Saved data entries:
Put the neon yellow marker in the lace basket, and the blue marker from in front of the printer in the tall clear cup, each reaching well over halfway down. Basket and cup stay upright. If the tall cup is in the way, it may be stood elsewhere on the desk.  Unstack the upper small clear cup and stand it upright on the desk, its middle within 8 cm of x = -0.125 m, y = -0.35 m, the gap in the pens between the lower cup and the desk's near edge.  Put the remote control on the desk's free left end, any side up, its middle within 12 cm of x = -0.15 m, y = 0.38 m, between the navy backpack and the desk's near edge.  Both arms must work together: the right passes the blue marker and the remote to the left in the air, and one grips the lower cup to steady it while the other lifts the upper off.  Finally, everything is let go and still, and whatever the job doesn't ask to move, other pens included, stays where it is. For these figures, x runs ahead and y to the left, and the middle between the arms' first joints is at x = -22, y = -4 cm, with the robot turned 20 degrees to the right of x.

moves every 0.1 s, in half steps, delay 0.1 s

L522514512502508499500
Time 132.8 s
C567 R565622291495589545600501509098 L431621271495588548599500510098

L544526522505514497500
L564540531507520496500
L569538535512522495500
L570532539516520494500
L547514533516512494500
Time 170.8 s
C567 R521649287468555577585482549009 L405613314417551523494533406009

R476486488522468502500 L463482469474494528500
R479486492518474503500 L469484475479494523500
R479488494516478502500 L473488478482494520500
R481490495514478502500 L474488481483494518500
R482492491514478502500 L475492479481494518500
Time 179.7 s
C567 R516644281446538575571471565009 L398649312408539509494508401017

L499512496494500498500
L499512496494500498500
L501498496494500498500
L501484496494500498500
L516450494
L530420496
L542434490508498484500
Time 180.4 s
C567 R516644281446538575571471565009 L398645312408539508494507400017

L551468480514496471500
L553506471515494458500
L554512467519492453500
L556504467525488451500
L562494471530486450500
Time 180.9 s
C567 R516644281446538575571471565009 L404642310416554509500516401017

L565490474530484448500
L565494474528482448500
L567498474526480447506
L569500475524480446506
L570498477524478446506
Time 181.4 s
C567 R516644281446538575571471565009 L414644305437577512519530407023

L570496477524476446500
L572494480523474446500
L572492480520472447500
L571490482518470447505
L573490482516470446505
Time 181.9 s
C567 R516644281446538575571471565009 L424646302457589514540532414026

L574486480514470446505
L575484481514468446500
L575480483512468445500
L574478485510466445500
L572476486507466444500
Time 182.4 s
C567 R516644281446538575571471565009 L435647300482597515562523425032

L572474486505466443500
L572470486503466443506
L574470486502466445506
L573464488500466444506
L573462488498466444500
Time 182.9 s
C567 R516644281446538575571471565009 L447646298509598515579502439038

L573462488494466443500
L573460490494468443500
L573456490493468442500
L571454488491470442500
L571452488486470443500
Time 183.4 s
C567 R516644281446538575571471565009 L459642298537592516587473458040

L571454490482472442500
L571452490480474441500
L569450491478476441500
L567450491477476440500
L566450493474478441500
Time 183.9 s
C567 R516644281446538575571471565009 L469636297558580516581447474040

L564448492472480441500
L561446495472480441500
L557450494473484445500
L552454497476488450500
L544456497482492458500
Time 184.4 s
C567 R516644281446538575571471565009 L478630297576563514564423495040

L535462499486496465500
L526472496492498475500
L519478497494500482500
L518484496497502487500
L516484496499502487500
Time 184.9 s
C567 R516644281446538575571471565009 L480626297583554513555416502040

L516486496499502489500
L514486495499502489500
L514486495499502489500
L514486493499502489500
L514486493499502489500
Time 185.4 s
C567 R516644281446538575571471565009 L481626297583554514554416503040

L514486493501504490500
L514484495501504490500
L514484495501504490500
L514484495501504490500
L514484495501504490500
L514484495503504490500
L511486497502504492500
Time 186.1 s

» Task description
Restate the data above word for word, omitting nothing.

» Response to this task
Put the neon yellow marker in the lace basket, and the blue marker from in front of the printer in the tall clear cup, each reaching well over halfway down. Basket and cup stay upright. If the tall cup is in the way, it may be stood elsewhere on the desk.  Unstack the upper small clear cup and stand it upright on the desk, its middle within 8 cm of x = -0.125 m, y = -0.35 m, the gap in the pens between the lower cup and the desk's near edge.  Put the remote control on the desk's free left end, any side up, its middle within 12 cm of x = -0.15 m, y = 0.38 m, between the navy backpack and the desk's near edge.  Both arms must work together: the right passes the blue marker and the remote to the left in the air, and one grips the lower cup to steady it while the other lifts the upper off.  Finally, everything is let go and still, and whatever the job doesn't ask to move, other pens included, stays where it is. For these figures, x runs ahead and y to the left, and the middle between the arms' first joints is at x = -22, y = -4 cm, with the robot turned 20 degrees to the right of x.

moves every 0.1 s, in half steps, delay 0.1 s

L522514512502508499500
Time 132.8 s
C567 R565622291495589545600501509098 L431621271495588548599500510098

L544526522505514497500
L564540531507520496500
L569538535512522495500
L570532539516520494500
L547514533516512494500
Time 170.8 s
C567 R521649287468555577585482549009 L405613314417551523494533406009

R476486488522468502500 L463482469474494528500
R479486492518474503500 L469484475479494523500
R479488494516478502500 L473488478482494520500
R481490495514478502500 L474488481483494518500
R482492491514478502500 L475492479481494518500
Time 179.7 s
C567 R516644281446538575571471565009 L398649312408539509494508401017

L499512496494500498500
L499512496494500498500
L501498496494500498500
L501484496494500498500
L516450494
L530420496
L542434490508498484500
Time 180.4 s
C567 R516644281446538575571471565009 L398645312408539508494507400017

L551468480514496471500
L553506471515494458500
L554512467519492453500
L556504467525488451500
L562494471530486450500
Time 180.9 s
C567 R516644281446538575571471565009 L404642310416554509500516401017

L565490474530484448500
L565494474528482448500
L567498474526480447506
L569500475524480446506
L570498477524478446506
Time 181.4 s
C567 R516644281446538575571471565009 L414644305437577512519530407023

L570496477524476446500
L572494480523474446500
L572492480520472447500
L571490482518470447505
L573490482516470446505
Time 181.9 s
C567 R516644281446538575571471565009 L424646302457589514540532414026

L574486480514470446505
L575484481514468446500
L575480483512468445500
L574478485510466445500
L572476486507466444500
Time 182.4 s
C567 R516644281446538575571471565009 L435647300482597515562523425032

L572474486505466443500
L572470486503466443506
L574470486502466445506
L573464488500466444506
L573462488498466444500
Time 182.9 s
C567 R516644281446538575571471565009 L447646298509598515579502439038

L573462488494466443500
L573460490494468443500
L573456490493468442500
L571454488491470442500
L571452488486470443500
Time 183.4 s
C567 R516644281446538575571471565009 L459642298537592516587473458040

L571454490482472442500
L571452490480474441500
L569450491478476441500
L567450491477476440500
L566450493474478441500
Time 183.9 s
C567 R516644281446538575571471565009 L469636297558580516581447474040

L564448492472480441500
L561446495472480441500
L557450494473484445500
L552454497476488450500
L544456497482492458500
Time 184.4 s
C567 R516644281446538575571471565009 L478630297576563514564423495040

L535462499486496465500
L526472496492498475500
L519478497494500482500
L518484496497502487500
L516484496499502487500
Time 184.9 s
C567 R516644281446538575571471565009 L480626297583554513555416502040

L516486496499502489500
L514486495499502489500
L514486495499502489500
L514486493499502489500
L514486493499502489500
Time 185.4 s
C567 R516644281446538575571471565009 L481626297583554514554416503040

L514486493501504490500
L514484495501504490500
L514484495501504490500
L514484495501504490500
L514484495501504490500
L514484495503504490500
L511486497502504492500
Time 186.1 s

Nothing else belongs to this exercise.